- The Subregions of Northeast Brazil 1 • Meio-norte, 2 • Sertão, 3 • Agreste, 4 • Zona da Mata
- Coordinates: 21°07′12″S 42°56′34″W﻿ / ﻿21.1200°S 42.9428°W
- Country: Brazil

= Zona da Mata =

The Zona da Mata (/pt/, "Forest Belt") is the narrow coastal plain between the Atlantic Ocean and the dry agreste and sertão regions in the northeastern Brazilian states of Maranhão, Piauí, Rio Grande do Norte, Paraíba, Pernambuco, Alagoas, Sergipe and Bahia.

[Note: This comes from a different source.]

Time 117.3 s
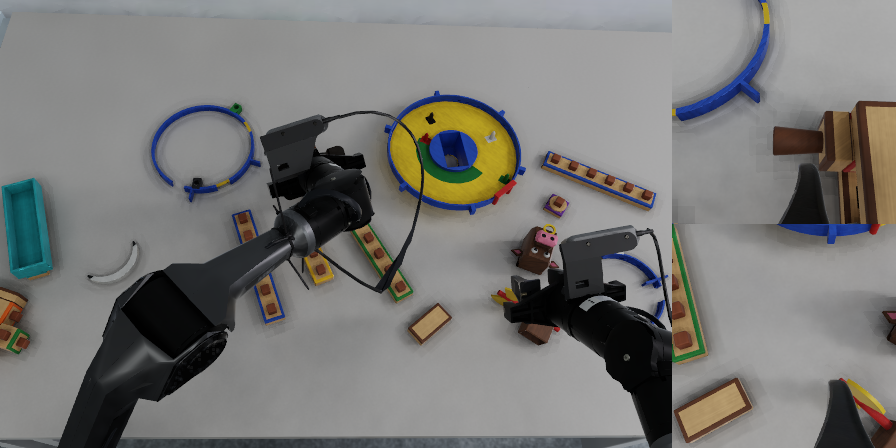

The zona da mata consists of a narrow plain, generally about 50–100 km wide and very flat and low (below 100 m in elevation), below the northeastern edge of the Brazilian Highlands. The climate is tropical hot and wet (humid), with most rain coming from the southeasterly winds between April and July. Annual rainfall generally totals 1300–2000 mm, with averages in June as high as 300 mm.

Because the climate and soil of the zona da mata are excellent for the production of sugar cane, very little of the original Atlantic Rainforest vegetation remains. Most of the major cities of northeastern Brazil, including Recife, Salvador, Maceió, Aracaju and João Pessoa, are located in the zona da mata.